Oddly accepted RegExps

# Isiah Meadows (8 years ago)

These three RegExps don't appear valid, even after reading the Annex B, but they do behave consistently in both Chrome and Firefox. They are listed here with equivalent regexps:

  • /[[]/ -> /\[\[\]/
  • /[]]/ -> /(?!)/ (i.e. nothing)
  • /a{,,/ -> /a\{,,+/

Is this a spec bug or an implementation bug in the parsing?

# Jeremy Darling (8 years ago)

The first and the last are def vaild and I've used the first as a partial plenty of times.

Basically [[] is the same as saying /[/ just a little bit longer, match a single character from the set [. /[[]/.exec('[]') -> '['

There is nothing special about /a{,,/ its just a normal match these characters in this order. /a{,,/.exec('a{,,') -> 'a{,,'

/[]]/ This one throws me, that should require the first ] to be escaped (]) to be useful. I can see it parse and accept but have no clue why or what it would do. It should throw an error.

# Bergi (8 years ago)

Jeremy Darling wrote:

/[]]/ This one throws me, that should require the first ] to be escaped (]) to be useful. I can see it parse and accept but have no clue why or what it would do. It should throw an error.

I can't see it accept anything. Afaics, it's equivalent to /[]]/ - which contains an empty class that never matches anything, which is followed by a literal "]".

Kind , Bergi

# Boris Zbarsky (8 years ago)

On 6/3/16 4:20 AM, Isiah Meadows wrote:

These three RegExps don't appear valid, even after reading the Annex B, but they do behave consistently in both Chrome and Firefox.

Note that Chrome and Firefox use the same regexp implementation, so them agreeing on how a regexp is handled means a lot less than if two independent implementations agreed.

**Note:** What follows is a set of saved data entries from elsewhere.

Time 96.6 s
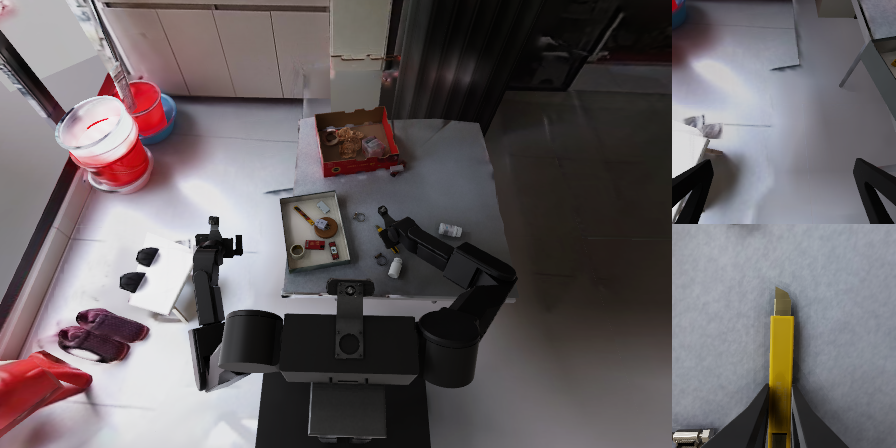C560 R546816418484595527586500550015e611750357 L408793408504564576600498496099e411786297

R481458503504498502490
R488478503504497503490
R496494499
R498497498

# Andy Earnshaw (8 years ago)

IE has supported all of these for as long as I can remember. AFAIK, it's never been a requirement in browsers to escape [ inside a character class or ] outside e.g. /[[]/ ([ is inside) or /[]]/ (] is outside). If it's not the case in the spec (I haven't checked the spec grammar), it should probably be classed as a spec bug for compat reasons.

# Mike Samuel (8 years ago)

Older versions of IE did not support [^] as a way of saying any char as I discovered when writing minified passes so I'm surprised to hear that IE has consistently supported [].

# Michael Saboff (8 years ago)

JavaScriptCore / Safari supports these three RegExp's. Like the other implementations, I don’t think the second matches anything.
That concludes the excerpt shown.